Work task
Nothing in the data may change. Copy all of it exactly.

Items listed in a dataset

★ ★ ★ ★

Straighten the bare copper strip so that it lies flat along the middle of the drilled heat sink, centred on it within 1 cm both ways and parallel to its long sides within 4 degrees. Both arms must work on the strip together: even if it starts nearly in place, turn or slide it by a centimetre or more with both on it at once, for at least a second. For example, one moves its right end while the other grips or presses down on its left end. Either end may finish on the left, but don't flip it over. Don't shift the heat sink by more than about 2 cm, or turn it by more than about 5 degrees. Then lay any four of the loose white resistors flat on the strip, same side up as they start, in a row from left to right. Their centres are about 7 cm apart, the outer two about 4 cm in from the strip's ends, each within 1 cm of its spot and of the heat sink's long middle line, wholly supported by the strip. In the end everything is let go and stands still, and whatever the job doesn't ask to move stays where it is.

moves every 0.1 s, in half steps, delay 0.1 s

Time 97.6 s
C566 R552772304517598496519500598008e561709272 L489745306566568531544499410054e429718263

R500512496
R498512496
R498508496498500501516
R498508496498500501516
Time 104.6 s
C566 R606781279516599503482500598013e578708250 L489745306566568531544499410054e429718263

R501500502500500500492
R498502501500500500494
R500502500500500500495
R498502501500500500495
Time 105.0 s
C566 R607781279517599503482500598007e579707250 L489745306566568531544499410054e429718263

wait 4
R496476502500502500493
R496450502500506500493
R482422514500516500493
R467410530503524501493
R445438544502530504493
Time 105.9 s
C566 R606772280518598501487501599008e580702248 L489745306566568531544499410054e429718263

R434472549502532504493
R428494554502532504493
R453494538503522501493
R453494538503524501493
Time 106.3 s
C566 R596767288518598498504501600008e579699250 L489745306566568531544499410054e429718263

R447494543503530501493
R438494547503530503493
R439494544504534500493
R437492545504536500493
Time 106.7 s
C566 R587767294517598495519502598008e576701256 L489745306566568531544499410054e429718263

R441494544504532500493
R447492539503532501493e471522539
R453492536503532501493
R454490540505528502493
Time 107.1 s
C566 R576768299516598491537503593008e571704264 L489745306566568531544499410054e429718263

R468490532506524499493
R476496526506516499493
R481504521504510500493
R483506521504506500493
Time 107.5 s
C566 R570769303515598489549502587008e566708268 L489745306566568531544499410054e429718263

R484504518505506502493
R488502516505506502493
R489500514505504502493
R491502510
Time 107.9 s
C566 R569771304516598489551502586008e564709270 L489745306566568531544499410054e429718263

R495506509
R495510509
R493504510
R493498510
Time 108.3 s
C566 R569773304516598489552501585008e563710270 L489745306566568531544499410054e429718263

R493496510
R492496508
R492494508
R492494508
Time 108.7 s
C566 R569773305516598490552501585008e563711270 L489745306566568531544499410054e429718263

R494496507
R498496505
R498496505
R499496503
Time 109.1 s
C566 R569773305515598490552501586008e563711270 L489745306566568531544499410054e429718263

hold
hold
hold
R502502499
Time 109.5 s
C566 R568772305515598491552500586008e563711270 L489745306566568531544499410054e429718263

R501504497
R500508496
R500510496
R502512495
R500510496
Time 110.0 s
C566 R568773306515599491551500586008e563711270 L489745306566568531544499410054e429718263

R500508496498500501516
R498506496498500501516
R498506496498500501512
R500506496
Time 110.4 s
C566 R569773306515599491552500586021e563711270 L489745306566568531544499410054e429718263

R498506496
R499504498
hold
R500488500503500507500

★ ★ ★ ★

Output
Straighten the bare copper strip so that it lies flat along the middle of the drilled heat sink, centred on it within 1 cm both ways and parallel to its long sides within 4 degrees. Both arms must work on the strip together: even if it starts nearly in place, turn or slide it by a centimetre or more with both on it at once, for at least a second. For example, one moves its right end while the other grips or presses down on its left end. Either end may finish on the left, but don't flip it over. Don't shift the heat sink by more than about 2 cm, or turn it by more than about 5 degrees. Then lay any four of the loose white resistors flat on the strip, same side up as they start, in a row from left to right. Their centres are about 7 cm apart, the outer two about 4 cm in from the strip's ends, each within 1 cm of its spot and of the heat sink's long middle line, wholly supported by the strip. In the end everything is let go and stands still, and whatever the job doesn't ask to move stays where it is.

moves every 0.1 s, in half steps, delay 0.1 s

Time 97.6 s
C566 R552772304517598496519500598008e561709272 L489745306566568531544499410054e429718263

R500512496
R498512496
R498508496498500501516
R498508496498500501516
Time 104.6 s
C566 R606781279516599503482500598013e578708250 L489745306566568531544499410054e429718263

R501500502500500500492
R498502501500500500494
R500502500500500500495
R498502501500500500495
Time 105.0 s
C566 R607781279517599503482500598007e579707250 L489745306566568531544499410054e429718263

wait 4
R496476502500502500493
R496450502500506500493
R482422514500516500493
R467410530503524501493
R445438544502530504493
Time 105.9 s
C566 R606772280518598501487501599008e580702248 L489745306566568531544499410054e429718263

R434472549502532504493
R428494554502532504493
R453494538503522501493
R453494538503524501493
Time 106.3 s
C566 R596767288518598498504501600008e579699250 L489745306566568531544499410054e429718263

R447494543503530501493
R438494547503530503493
R439494544504534500493
R437492545504536500493
Time 106.7 s
C566 R587767294517598495519502598008e576701256 L489745306566568531544499410054e429718263

R441494544504532500493
R447492539503532501493e471522539
R453492536503532501493
R454490540505528502493
Time 107.1 s
C566 R576768299516598491537503593008e571704264 L489745306566568531544499410054e429718263

R468490532506524499493
R476496526506516499493
R481504521504510500493
R483506521504506500493
Time 107.5 s
C566 R570769303515598489549502587008e566708268 L489745306566568531544499410054e429718263

R484504518505506502493
R488502516505506502493
R489500514505504502493
R491502510
Time 107.9 s
C566 R569771304516598489551502586008e564709270 L489745306566568531544499410054e429718263

R495506509
R495510509
R493504510
R493498510
Time 108.3 s
C566 R569773304516598489552501585008e563710270 L489745306566568531544499410054e429718263

R493496510
R492496508
R492494508
R492494508
Time 108.7 s
C566 R569773305516598490552501585008e563711270 L489745306566568531544499410054e429718263

R494496507
R498496505
R498496505
R499496503
Time 109.1 s
C566 R569773305515598490552501586008e563711270 L489745306566568531544499410054e429718263

hold
hold
hold
R502502499
Time 109.5 s
C566 R568772305515598491552500586008e563711270 L489745306566568531544499410054e429718263

R501504497
R500508496
R500510496
R502512495
R500510496
Time 110.0 s
C566 R568773306515599491551500586008e563711270 L489745306566568531544499410054e429718263

R500508496498500501516
R498506496498500501516
R498506496498500501512
R500506496
Time 110.4 s
C566 R569773306515599491552500586021e563711270 L489745306566568531544499410054e429718263

R498506496
R499504498
hold
R500488500503500507500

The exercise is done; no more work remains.